Monday, January 01, 2018

Writing as little as possible

My New Year's Resolution for 2018 is to start no new projects.  For 2018, I will only finish my many, many uncompleted projects.

I've started up with one of my most pointless coding projects: a telnet BBS.  Writing a BBS in the late 1980's and early 1990's was something of a rite of passage.  Much like writing your own blog software was in the late 1990's and 2000's.

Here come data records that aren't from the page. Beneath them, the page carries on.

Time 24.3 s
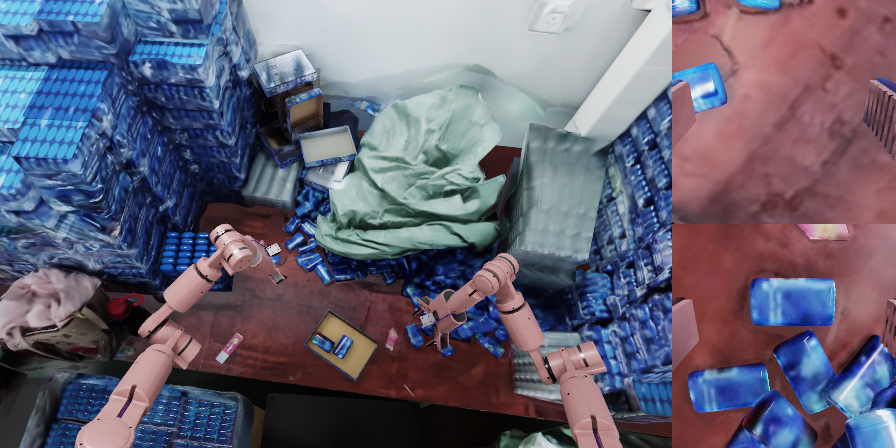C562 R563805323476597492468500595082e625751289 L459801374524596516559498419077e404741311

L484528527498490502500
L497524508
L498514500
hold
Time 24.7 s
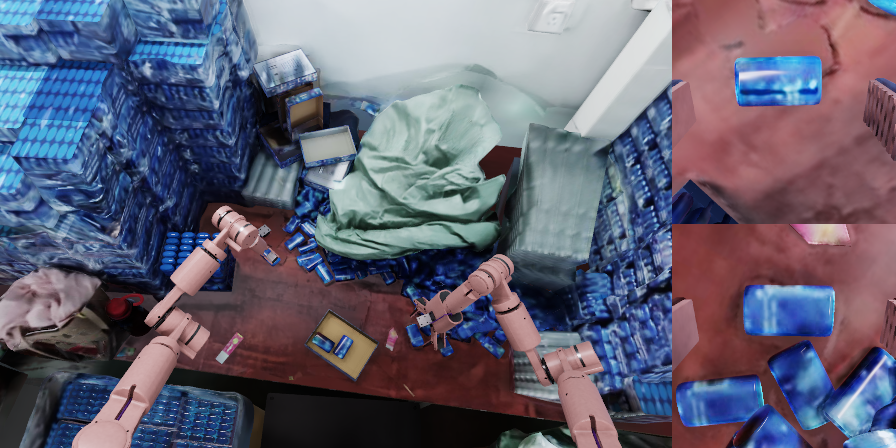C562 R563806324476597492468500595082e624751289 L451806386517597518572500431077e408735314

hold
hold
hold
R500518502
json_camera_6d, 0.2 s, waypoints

But going back to the idea of finishing things, I've given myself some additional constraints.
  • Write as little code as possible.
  • Use common libraries and components sensibly and liberally.
  • Bend my concept to the strengths and constraints created by the libraries and components, instead of wrangling them into matching my vision.
This ends up being very hard to do.  To be specific, it is very difficult to quash my ego and perfectionism; that perfectionism is why my repo has two dozens projects, of which only three are functional.

One of the forces that pushes me to write my own code, instead of using other people's code, is that reading and understanding other people's code and documentation is hard and it doesn't feel like an accomplishment.  To properly use another library, one really does need to put in the work of reading the docs and understanding their logic, which is deeply unsatisfying.

Will 2018 be the year I recover from Incompletion Syndrome?  Time will tell.